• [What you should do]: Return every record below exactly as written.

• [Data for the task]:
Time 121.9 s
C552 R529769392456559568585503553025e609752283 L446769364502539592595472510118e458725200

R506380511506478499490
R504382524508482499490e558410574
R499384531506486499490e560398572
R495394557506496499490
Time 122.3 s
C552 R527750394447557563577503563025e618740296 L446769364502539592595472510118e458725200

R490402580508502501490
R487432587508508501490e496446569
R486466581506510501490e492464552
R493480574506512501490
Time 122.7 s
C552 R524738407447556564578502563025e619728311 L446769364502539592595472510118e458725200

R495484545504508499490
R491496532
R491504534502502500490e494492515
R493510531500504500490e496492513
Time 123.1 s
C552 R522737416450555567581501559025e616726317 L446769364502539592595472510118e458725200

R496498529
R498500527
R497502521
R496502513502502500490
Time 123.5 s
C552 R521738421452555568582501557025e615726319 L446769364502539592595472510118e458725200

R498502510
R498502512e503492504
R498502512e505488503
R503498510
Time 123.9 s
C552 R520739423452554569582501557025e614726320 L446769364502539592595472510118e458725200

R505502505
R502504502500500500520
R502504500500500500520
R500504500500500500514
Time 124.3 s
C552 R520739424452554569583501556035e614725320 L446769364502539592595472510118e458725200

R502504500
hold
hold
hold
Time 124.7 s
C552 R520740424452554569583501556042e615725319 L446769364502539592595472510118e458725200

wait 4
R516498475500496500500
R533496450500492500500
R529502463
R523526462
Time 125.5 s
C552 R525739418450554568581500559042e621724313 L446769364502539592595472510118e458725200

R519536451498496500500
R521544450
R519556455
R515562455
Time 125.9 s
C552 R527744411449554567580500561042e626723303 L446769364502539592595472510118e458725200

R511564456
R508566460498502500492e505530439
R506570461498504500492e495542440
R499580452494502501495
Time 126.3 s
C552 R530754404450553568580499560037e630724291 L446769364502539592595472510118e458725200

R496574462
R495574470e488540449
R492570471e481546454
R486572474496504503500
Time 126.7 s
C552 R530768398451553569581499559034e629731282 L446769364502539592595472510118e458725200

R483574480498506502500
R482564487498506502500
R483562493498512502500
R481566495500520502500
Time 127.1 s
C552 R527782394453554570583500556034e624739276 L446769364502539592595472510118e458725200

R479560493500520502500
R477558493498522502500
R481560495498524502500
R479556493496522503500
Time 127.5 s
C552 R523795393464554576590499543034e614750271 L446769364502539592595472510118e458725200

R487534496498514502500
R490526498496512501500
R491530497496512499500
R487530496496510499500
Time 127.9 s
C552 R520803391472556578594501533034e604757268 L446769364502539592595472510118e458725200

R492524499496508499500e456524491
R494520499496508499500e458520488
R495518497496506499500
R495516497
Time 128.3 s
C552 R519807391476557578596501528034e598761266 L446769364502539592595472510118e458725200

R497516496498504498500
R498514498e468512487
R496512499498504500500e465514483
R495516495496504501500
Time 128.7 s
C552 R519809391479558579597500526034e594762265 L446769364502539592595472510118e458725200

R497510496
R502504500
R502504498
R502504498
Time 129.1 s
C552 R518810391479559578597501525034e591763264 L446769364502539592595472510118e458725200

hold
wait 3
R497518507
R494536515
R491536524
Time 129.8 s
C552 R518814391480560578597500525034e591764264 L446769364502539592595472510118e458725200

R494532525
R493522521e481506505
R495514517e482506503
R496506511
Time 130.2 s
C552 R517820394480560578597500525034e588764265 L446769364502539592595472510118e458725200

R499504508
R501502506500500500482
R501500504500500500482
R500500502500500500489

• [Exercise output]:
Time 121.9 s
C552 R529769392456559568585503553025e609752283 L446769364502539592595472510118e458725200

R506380511506478499490
R504382524508482499490e558410574
R499384531506486499490e560398572
R495394557506496499490
Time 122.3 s
C552 R527750394447557563577503563025e618740296 L446769364502539592595472510118e458725200

R490402580508502501490
R487432587508508501490e496446569
R486466581506510501490e492464552
R493480574506512501490
Time 122.7 s
C552 R524738407447556564578502563025e619728311 L446769364502539592595472510118e458725200

R495484545504508499490
R491496532
R491504534502502500490e494492515
R493510531500504500490e496492513
Time 123.1 s
C552 R522737416450555567581501559025e616726317 L446769364502539592595472510118e458725200

R496498529
R498500527
R497502521
R496502513502502500490
Time 123.5 s
C552 R521738421452555568582501557025e615726319 L446769364502539592595472510118e458725200

R498502510
R498502512e503492504
R498502512e505488503
R503498510
Time 123.9 s
C552 R520739423452554569582501557025e614726320 L446769364502539592595472510118e458725200

R505502505
R502504502500500500520
R502504500500500500520
R500504500500500500514
Time 124.3 s
C552 R520739424452554569583501556035e614725320 L446769364502539592595472510118e458725200

R502504500
hold
hold
hold
Time 124.7 s
C552 R520740424452554569583501556042e615725319 L446769364502539592595472510118e458725200

wait 4
R516498475500496500500
R533496450500492500500
R529502463
R523526462
Time 125.5 s
C552 R525739418450554568581500559042e621724313 L446769364502539592595472510118e458725200

R519536451498496500500
R521544450
R519556455
R515562455
Time 125.9 s
C552 R527744411449554567580500561042e626723303 L446769364502539592595472510118e458725200

R511564456
R508566460498502500492e505530439
R506570461498504500492e495542440
R499580452494502501495
Time 126.3 s
C552 R530754404450553568580499560037e630724291 L446769364502539592595472510118e458725200

R496574462
R495574470e488540449
R492570471e481546454
R486572474496504503500
Time 126.7 s
C552 R530768398451553569581499559034e629731282 L446769364502539592595472510118e458725200

R483574480498506502500
R482564487498506502500
R483562493498512502500
R481566495500520502500
Time 127.1 s
C552 R527782394453554570583500556034e624739276 L446769364502539592595472510118e458725200

R479560493500520502500
R477558493498522502500
R481560495498524502500
R479556493496522503500
Time 127.5 s
C552 R523795393464554576590499543034e614750271 L446769364502539592595472510118e458725200

R487534496498514502500
R490526498496512501500
R491530497496512499500
R487530496496510499500
Time 127.9 s
C552 R520803391472556578594501533034e604757268 L446769364502539592595472510118e458725200

R492524499496508499500e456524491
R494520499496508499500e458520488
R495518497496506499500
R495516497
Time 128.3 s
C552 R519807391476557578596501528034e598761266 L446769364502539592595472510118e458725200

R497516496498504498500
R498514498e468512487
R496512499498504500500e465514483
R495516495496504501500
Time 128.7 s
C552 R519809391479558579597500526034e594762265 L446769364502539592595472510118e458725200

R497510496
R502504500
R502504498
R502504498
Time 129.1 s
C552 R518810391479559578597501525034e591763264 L446769364502539592595472510118e458725200

hold
wait 3
R497518507
R494536515
R491536524
Time 129.8 s
C552 R518814391480560578597500525034e591764264 L446769364502539592595472510118e458725200

R494532525
R493522521e481506505
R495514517e482506503
R496506511
Time 130.2 s
C552 R517820394480560578597500525034e588764265 L446769364502539592595472510118e458725200

R499504508
R501502506500500500482
R501500504500500500482
R500500502500500500489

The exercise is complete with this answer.